Que reste-il de ces programmes sociaux à l’heure actuelle ?
Face à la pénurie généralisée, Nicolas Maduro a essayé de mettre en place depuis 2016 des comités locaux de ravitaillement et de production (CLAP), mais ceux-ci sont clientélistes et désorganisés du fait du désastre économique actuel. Résultat, plus de 2 millions de Vénézuéliens ont fui le pays.
Comment jugez-vous la position de l’UE, qui a lancé un ultimatum à Nicolas Maduro, lui enjoignant de procéder rapidement à des nouvelles élections présidentielles ?
Cette position tient du paternalisme et du néocolonialisme. D’ailleurs, rompant avec une tradition qui va de De Gaulle à Mitterand, Macron a décidé de reconnaître un gouvernement, alors que la France ne reconnaissait jusque-là que des Etats. Même si on doit être critique du bilan de Nicolas Maduro, il faut aussi dénoncer cette ingérence extérieure.
Le fait que Juan Guaido et Nicolas Maduro soient chacun soutenus par des grandes puissances ne fait-il pas penser qu’une confrontation armée directe soit improbable ?
Plusieurs stratèges russes, cités par la presse, estiment que leur pays n’a ni la capacité de projection pour agir au Venezuela et encore moins la volonté. Il faut relever que la Chine et la Russie ne sont pas seulement un soutien politique, mais surtout économique de Nicolas Maduro. Le Venezuela a un endettement énorme auprès ces deux pays qui pourraient perdre leur mise, en cas de conflit.

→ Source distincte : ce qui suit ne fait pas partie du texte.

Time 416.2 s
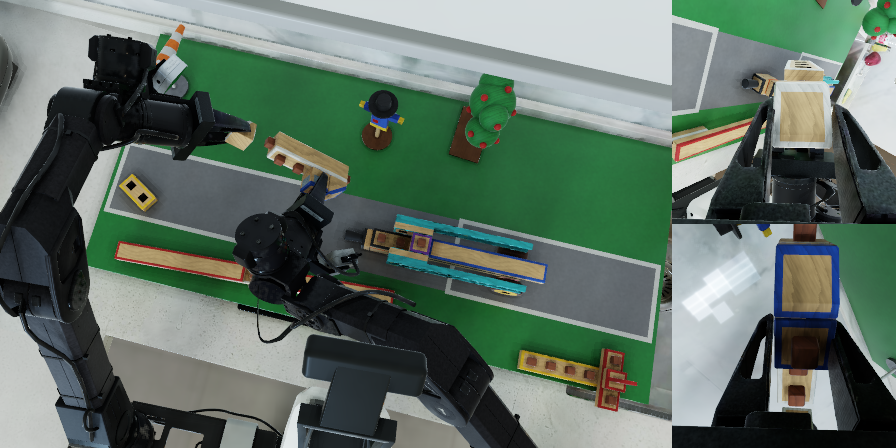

Face à cette situation, quelles sont les sorties de crise possibles ?
Pour l’heure, une issue à la crise est difficile à envisager. Le Mexique et l’Uruguay ont proposé d’instituer un groupe de contact entre les protagonistes. Si Nicolas Maduro s’est dit prêt à répondre à cette sollicitation, ni Trump ni Juan Guaido ne semblent vouloir de cette option. Cette proposition a aussi été phagocytée par l’Union européenne, qui exige des élections présidentielles rapides.
Dans le cadre d’une plate-forme, certains intellectuels vénézuéliens, proposent un référendum consultatif, comme l’autorise la Constitution, pour demander au peuple s’il veut de nouvelles élections générales ou pas, afin de ‘religitimer’ les pouvoirs publics. Tout en dénonçant l’ingérence extérieure et l’autoritarisme, cette plate-forme cherche à éviter une possible guerre civile et toute intervention militaire. Il s’agirait de renforcer une solution pacifique et démocratique pour le pays, option qui paraît bien difficile à concevoir au jour d’aujourd’hui.